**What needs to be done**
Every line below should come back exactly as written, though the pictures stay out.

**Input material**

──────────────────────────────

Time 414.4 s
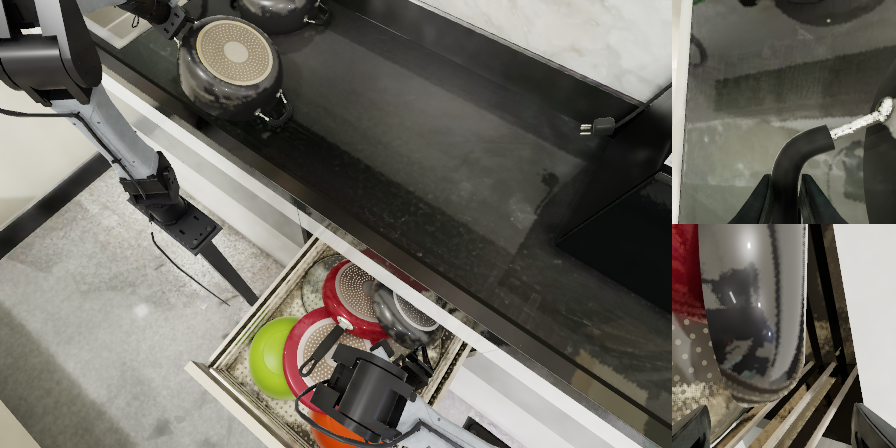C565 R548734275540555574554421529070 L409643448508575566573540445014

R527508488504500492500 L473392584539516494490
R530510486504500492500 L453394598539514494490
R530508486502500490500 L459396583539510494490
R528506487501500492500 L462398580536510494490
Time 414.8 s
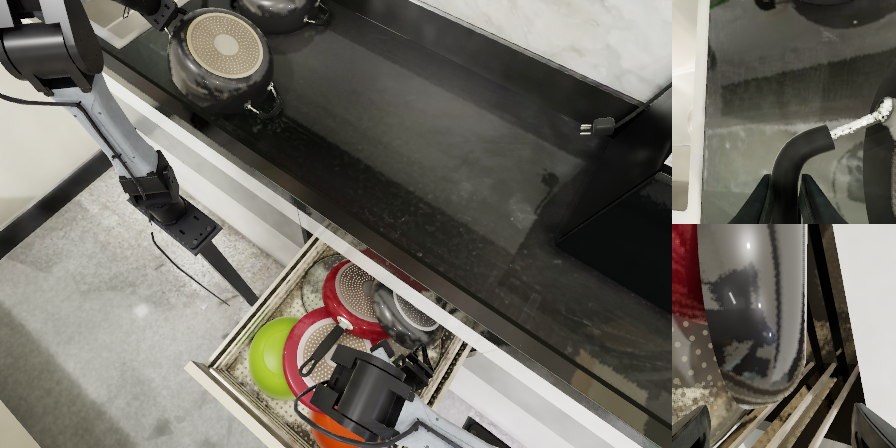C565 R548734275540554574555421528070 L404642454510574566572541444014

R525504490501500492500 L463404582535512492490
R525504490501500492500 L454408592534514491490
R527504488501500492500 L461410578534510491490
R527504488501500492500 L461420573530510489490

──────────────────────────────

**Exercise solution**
Time 414.4 s
C565 R548734275540555574554421529070 L409643448508575566573540445014

R527508488504500492500 L473392584539516494490
R530510486504500492500 L453394598539514494490
R530508486502500490500 L459396583539510494490
R528506487501500492500 L462398580536510494490
Time 414.8 s
C565 R548734275540554574555421528070 L404642454510574566572541444014

R525504490501500492500 L463404582535512492490
R525504490501500492500 L454408592534514491490
R527504488501500492500 L461410578534510491490
R527504488501500492500 L461420573530510489490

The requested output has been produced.